一般には,異文化間の相互理解を深めるための諸活動をさす。今日の国際社会は,それぞれ独自の文化をもって形成された国民国家を主要な構成要素とするところから,国際関係に重要な位置を占める活動形態であるが,国際社会の性格の変遷に対応して変化している。歴史上,異文化間の文化の接触伝播は,主として国家間の政治的,軍事的,経済的な支配と被支配関係の拡大に随伴して,拡散的伝播の形をとってきた。文化交流が国家の国際的活動の独自の領域と認められ,意図的に推進されるようになったのは,各国の国民が国内政治,国際政治に登場してきた第1次世界大戦以後のことである。しかし,両大戦間の期間はなお政府の政治的,経済的外交活動に従属して行われ,一方通行的な広報や文化輸出と十分に切り離されることもなかった。今日では,文化交流とは多様な個別文化にそれぞれの独自性と基本的な平等性を認め,国際社会の平和な発展を目指す諸活動を意味するようになった。このような文化交流が推進されるようになった背後には,戦争の一つの原因が国民間誤解偏見にあったとするユネスコなどの思想がある。
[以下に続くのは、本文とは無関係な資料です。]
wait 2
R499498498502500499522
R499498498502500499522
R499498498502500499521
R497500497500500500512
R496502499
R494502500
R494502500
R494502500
具体的な活動形態には自国文化の紹介と外国文化への接触,および政府機関レベルの活動と民間レベルの活動とがあり,未来の国際的文化共同体を形成していくための理念組織の研究をはじめ,人物交流,留学生交換,各国文化の相互理解を深めるための学校教育,社会教育計画の立案実践のほか芸術,芸能の交流などが含まれる。